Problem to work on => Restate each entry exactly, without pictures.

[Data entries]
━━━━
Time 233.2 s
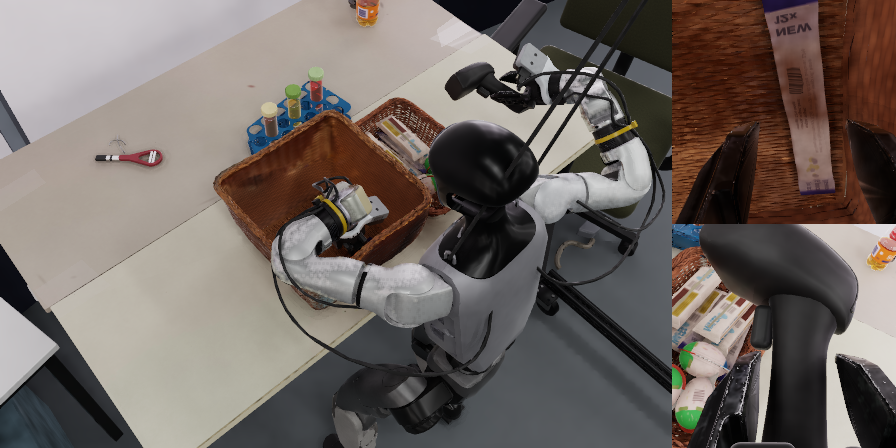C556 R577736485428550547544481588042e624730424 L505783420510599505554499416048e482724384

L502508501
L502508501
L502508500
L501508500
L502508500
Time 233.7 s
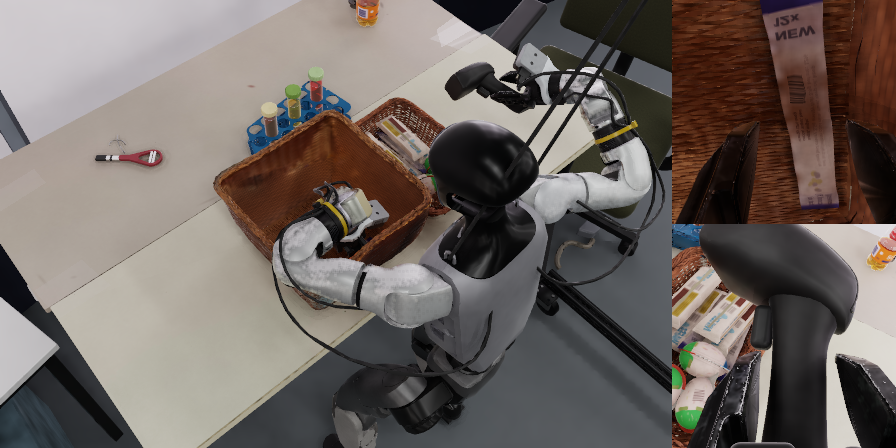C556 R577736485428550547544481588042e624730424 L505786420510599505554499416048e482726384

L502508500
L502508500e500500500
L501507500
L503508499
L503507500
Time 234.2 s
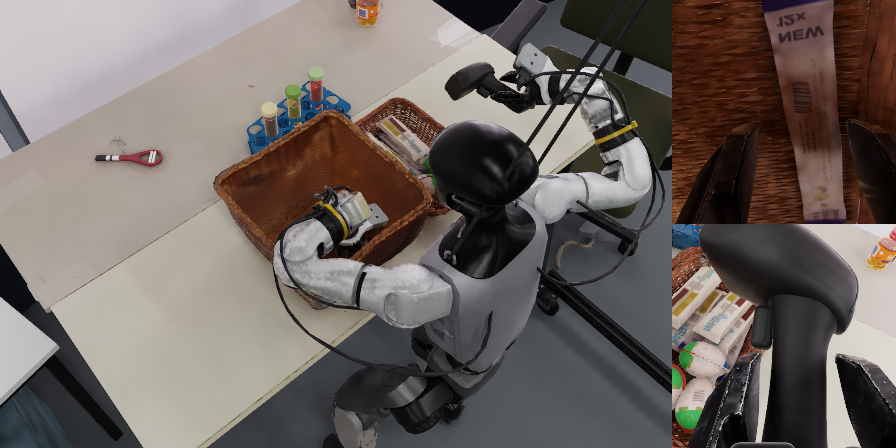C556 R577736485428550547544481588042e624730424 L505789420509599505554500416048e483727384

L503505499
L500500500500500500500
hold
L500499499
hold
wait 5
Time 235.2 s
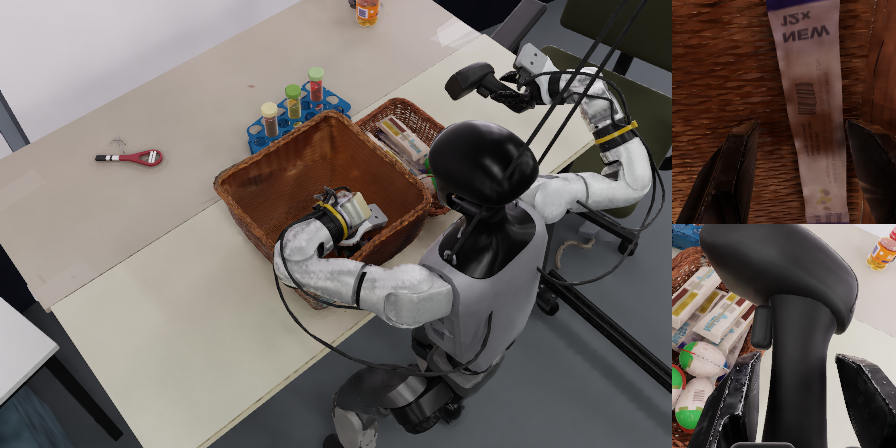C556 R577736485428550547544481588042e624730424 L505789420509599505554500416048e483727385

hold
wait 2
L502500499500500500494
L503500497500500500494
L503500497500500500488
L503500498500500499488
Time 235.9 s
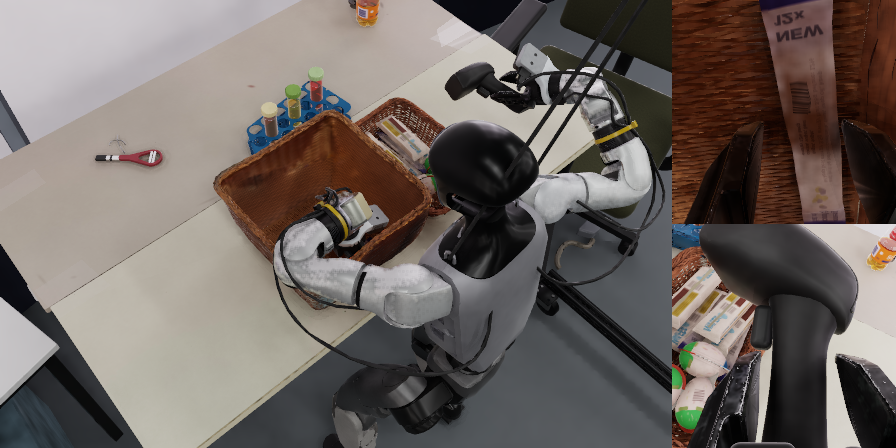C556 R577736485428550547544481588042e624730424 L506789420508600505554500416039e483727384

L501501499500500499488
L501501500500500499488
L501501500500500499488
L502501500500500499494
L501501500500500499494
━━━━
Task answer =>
Time 233.2 s
C556 R577736485428550547544481588042e624730424 L505783420510599505554499416048e482724384

L502508501
L502508501
L502508500
L501508500
L502508500
Time 233.7 s
C556 R577736485428550547544481588042e624730424 L505786420510599505554499416048e482726384

L502508500
L502508500e500500500
L501507500
L503508499
L503507500
Time 234.2 s
C556 R577736485428550547544481588042e624730424 L505789420509599505554500416048e483727384

L503505499
L500500500500500500500
hold
L500499499
hold
wait 5
Time 235.2 s
C556 R577736485428550547544481588042e624730424 L505789420509599505554500416048e483727385

hold
wait 2
L502500499500500500494
L503500497500500500494
L503500497500500500488
L503500498500500499488
Time 235.9 s
C556 R577736485428550547544481588042e624730424 L506789420508600505554500416039e483727384

L501501499500500499488
L501501500500500499488
L501501500500500499488
L502501500500500499494
L501501500500500499494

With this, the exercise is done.